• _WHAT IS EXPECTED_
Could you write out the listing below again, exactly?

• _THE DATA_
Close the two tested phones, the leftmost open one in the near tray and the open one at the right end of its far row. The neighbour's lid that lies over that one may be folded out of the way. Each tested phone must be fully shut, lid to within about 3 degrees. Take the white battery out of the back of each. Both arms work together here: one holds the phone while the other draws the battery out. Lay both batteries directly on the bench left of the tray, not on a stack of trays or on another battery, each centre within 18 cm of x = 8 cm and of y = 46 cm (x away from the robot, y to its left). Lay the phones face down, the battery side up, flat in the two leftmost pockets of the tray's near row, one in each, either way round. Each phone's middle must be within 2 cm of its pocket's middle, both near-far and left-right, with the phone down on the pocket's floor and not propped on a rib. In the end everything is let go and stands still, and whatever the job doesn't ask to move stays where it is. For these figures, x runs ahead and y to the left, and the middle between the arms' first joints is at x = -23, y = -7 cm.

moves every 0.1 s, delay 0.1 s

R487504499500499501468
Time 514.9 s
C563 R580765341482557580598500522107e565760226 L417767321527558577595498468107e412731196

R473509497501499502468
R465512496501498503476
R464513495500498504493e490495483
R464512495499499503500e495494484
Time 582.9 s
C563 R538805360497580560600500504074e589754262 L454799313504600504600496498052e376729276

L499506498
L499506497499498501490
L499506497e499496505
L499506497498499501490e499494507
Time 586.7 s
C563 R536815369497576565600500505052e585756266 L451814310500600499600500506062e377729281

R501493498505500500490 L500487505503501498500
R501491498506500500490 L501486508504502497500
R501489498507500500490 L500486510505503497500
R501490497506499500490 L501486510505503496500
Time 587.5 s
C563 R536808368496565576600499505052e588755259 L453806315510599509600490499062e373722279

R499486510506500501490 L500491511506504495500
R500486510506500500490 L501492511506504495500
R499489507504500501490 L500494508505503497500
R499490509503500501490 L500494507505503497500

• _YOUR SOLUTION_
Close the two tested phones, the leftmost open one in the near tray and the open one at the right end of its far row. The neighbour's lid that lies over that one may be folded out of the way. Each tested phone must be fully shut, lid to within about 3 degrees. Take the white battery out of the back of each. Both arms work together here: one holds the phone while the other draws the battery out. Lay both batteries directly on the bench left of the tray, not on a stack of trays or on another battery, each centre within 18 cm of x = 8 cm and of y = 46 cm (x away from the robot, y to its left). Lay the phones face down, the battery side up, flat in the two leftmost pockets of the tray's near row, one in each, either way round. Each phone's middle must be within 2 cm of its pocket's middle, both near-far and left-right, with the phone down on the pocket's floor and not propped on a rib. In the end everything is let go and stands still, and whatever the job doesn't ask to move stays where it is. For these figures, x runs ahead and y to the left, and the middle between the arms' first joints is at x = -23, y = -7 cm.

moves every 0.1 s, delay 0.1 s

R487504499500499501468
Time 514.9 s
C563 R580765341482557580598500522107e565760226 L417767321527558577595498468107e412731196

R473509497501499502468
R465512496501498503476
R464513495500498504493e490495483
R464512495499499503500e495494484
Time 582.9 s
C563 R538805360497580560600500504074e589754262 L454799313504600504600496498052e376729276

L499506498
L499506497499498501490
L499506497e499496505
L499506497498499501490e499494507
Time 586.7 s
C563 R536815369497576565600500505052e585756266 L451814310500600499600500506062e377729281

R501493498505500500490 L500487505503501498500
R501491498506500500490 L501486508504502497500
R501489498507500500490 L500486510505503497500
R501490497506499500490 L501486510505503496500
Time 587.5 s
C563 R536808368496565576600499505052e588755259 L453806315510599509600490499062e373722279

R499486510506500501490 L500491511506504495500
R500486510506500500490 L501492511506504495500
R499489507504500501490 L500494508505503497500
R499490509503500501490 L500494507505503497500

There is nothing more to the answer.